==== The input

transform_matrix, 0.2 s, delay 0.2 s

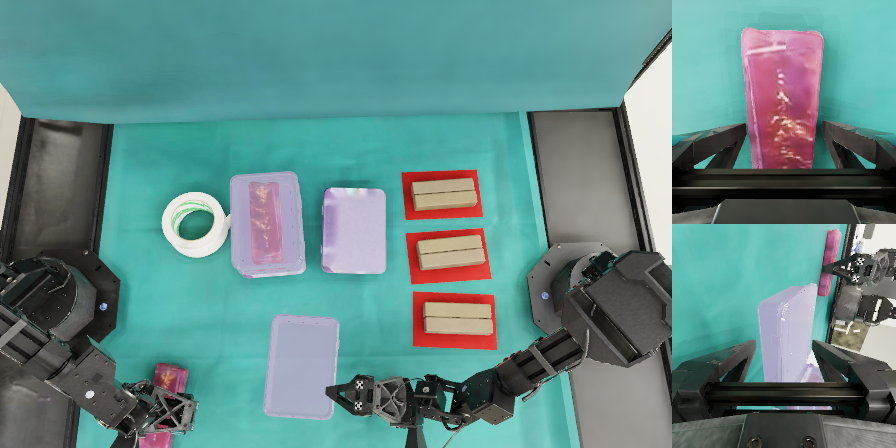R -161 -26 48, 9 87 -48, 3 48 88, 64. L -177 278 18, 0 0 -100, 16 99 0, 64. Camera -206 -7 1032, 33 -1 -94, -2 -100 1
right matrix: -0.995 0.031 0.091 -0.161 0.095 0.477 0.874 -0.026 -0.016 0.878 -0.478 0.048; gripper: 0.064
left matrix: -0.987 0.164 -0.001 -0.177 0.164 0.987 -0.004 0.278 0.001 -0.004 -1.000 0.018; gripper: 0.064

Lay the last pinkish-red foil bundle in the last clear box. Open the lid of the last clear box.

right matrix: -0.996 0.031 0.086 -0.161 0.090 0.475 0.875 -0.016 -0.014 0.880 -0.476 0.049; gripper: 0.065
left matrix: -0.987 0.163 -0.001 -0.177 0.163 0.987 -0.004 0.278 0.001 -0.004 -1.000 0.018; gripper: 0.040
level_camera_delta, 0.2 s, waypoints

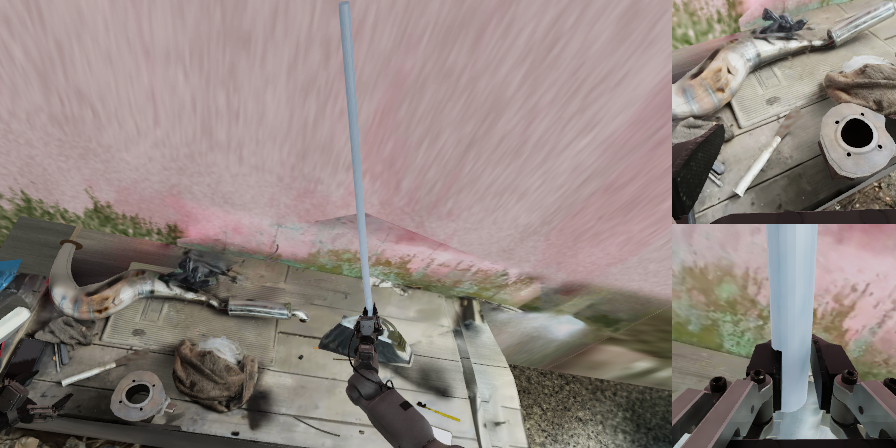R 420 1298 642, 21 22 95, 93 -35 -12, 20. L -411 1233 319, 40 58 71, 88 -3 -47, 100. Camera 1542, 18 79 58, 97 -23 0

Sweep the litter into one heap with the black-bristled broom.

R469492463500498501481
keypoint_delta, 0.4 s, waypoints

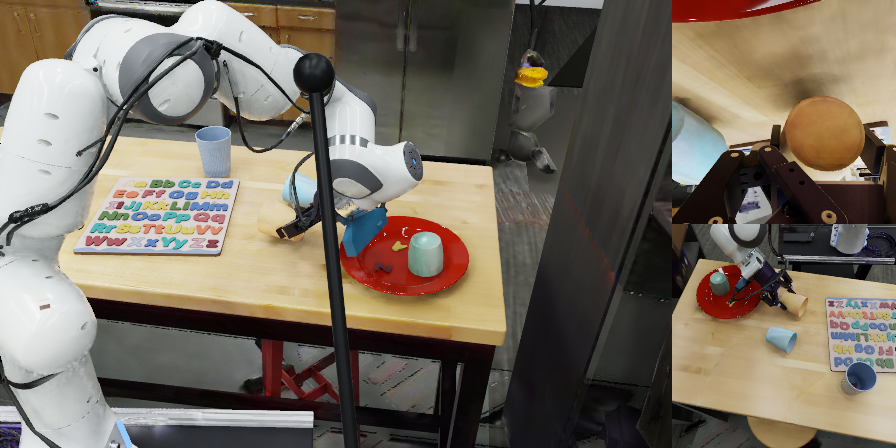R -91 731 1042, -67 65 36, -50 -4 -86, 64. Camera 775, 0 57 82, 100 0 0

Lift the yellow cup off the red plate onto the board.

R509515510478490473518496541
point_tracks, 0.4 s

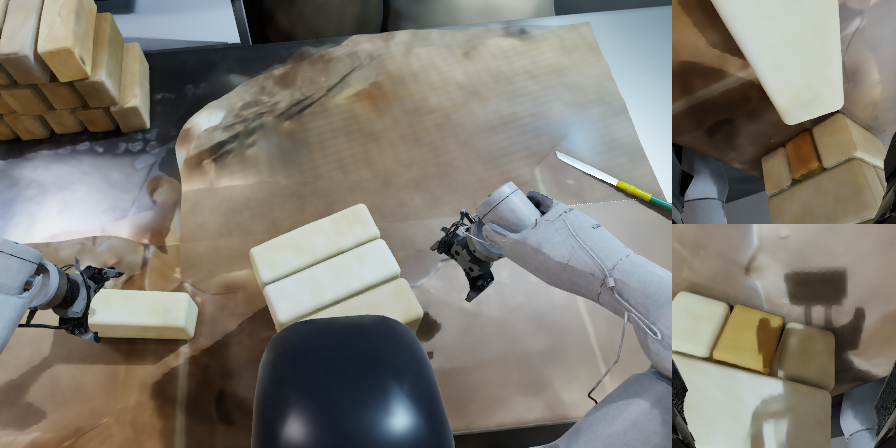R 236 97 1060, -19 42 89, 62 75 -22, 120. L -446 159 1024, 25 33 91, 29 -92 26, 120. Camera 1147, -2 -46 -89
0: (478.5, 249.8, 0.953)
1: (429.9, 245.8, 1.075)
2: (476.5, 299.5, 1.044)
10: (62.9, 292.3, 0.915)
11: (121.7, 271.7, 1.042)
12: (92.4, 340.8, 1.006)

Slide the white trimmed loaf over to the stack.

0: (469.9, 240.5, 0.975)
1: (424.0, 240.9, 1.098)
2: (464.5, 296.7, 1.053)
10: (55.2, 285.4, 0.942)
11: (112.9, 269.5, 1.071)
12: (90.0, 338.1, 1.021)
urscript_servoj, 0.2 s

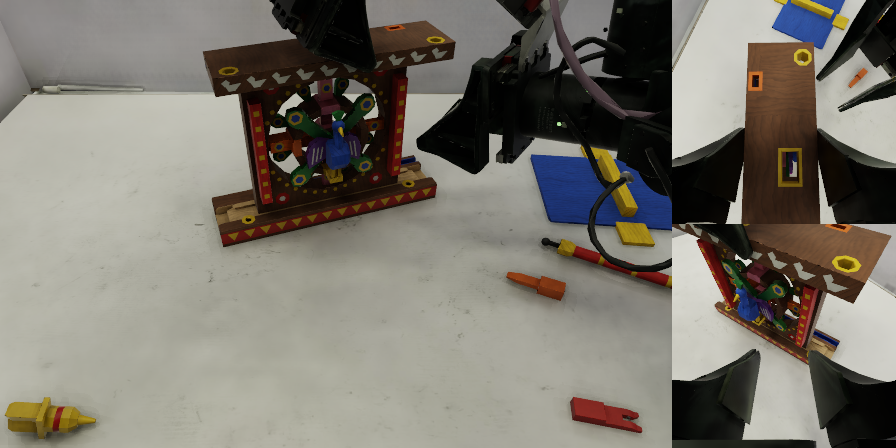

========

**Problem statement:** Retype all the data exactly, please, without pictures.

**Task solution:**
transform_matrix, 0.2 s, delay 0.2 s

R -161 -26 48, 9 87 -48, 3 48 88, 64. L -177 278 18, 0 0 -100, 16 99 0, 64. Camera -206 -7 1032, 33 -1 -94, -2 -100 1
right matrix: -0.995 0.031 0.091 -0.161 0.095 0.477 0.874 -0.026 -0.016 0.878 -0.478 0.048; gripper: 0.064
left matrix: -0.987 0.164 -0.001 -0.177 0.164 0.987 -0.004 0.278 0.001 -0.004 -1.000 0.018; gripper: 0.064

Lay the last pinkish-red foil bundle in the last clear box. Open the lid of the last clear box.

right matrix: -0.996 0.031 0.086 -0.161 0.090 0.475 0.875 -0.016 -0.014 0.880 -0.476 0.049; gripper: 0.065
left matrix: -0.987 0.163 -0.001 -0.177 0.163 0.987 -0.004 0.278 0.001 -0.004 -1.000 0.018; gripper: 0.040
level_camera_delta, 0.2 s, waypoints

R 420 1298 642, 21 22 95, 93 -35 -12, 20. L -411 1233 319, 40 58 71, 88 -3 -47, 100. Camera 1542, 18 79 58, 97 -23 0

Sweep the litter into one heap with the black-bristled broom.

R469492463500498501481
keypoint_delta, 0.4 s, waypoints

R -91 731 1042, -67 65 36, -50 -4 -86, 64. Camera 775, 0 57 82, 100 0 0

Lift the yellow cup off the red plate onto the board.

R509515510478490473518496541
point_tracks, 0.4 s

R 236 97 1060, -19 42 89, 62 75 -22, 120. L -446 159 1024, 25 33 91, 29 -92 26, 120. Camera 1147, -2 -46 -89
0: (478.5, 249.8, 0.953)
1: (429.9, 245.8, 1.075)
2: (476.5, 299.5, 1.044)
10: (62.9, 292.3, 0.915)
11: (121.7, 271.7, 1.042)
12: (92.4, 340.8, 1.006)

Slide the white trimmed loaf over to the stack.

0: (469.9, 240.5, 0.975)
1: (424.0, 240.9, 1.098)
2: (464.5, 296.7, 1.053)
10: (55.2, 285.4, 0.942)
11: (112.9, 269.5, 1.071)
12: (90.0, 338.1, 1.021)
urscript_servoj, 0.2 s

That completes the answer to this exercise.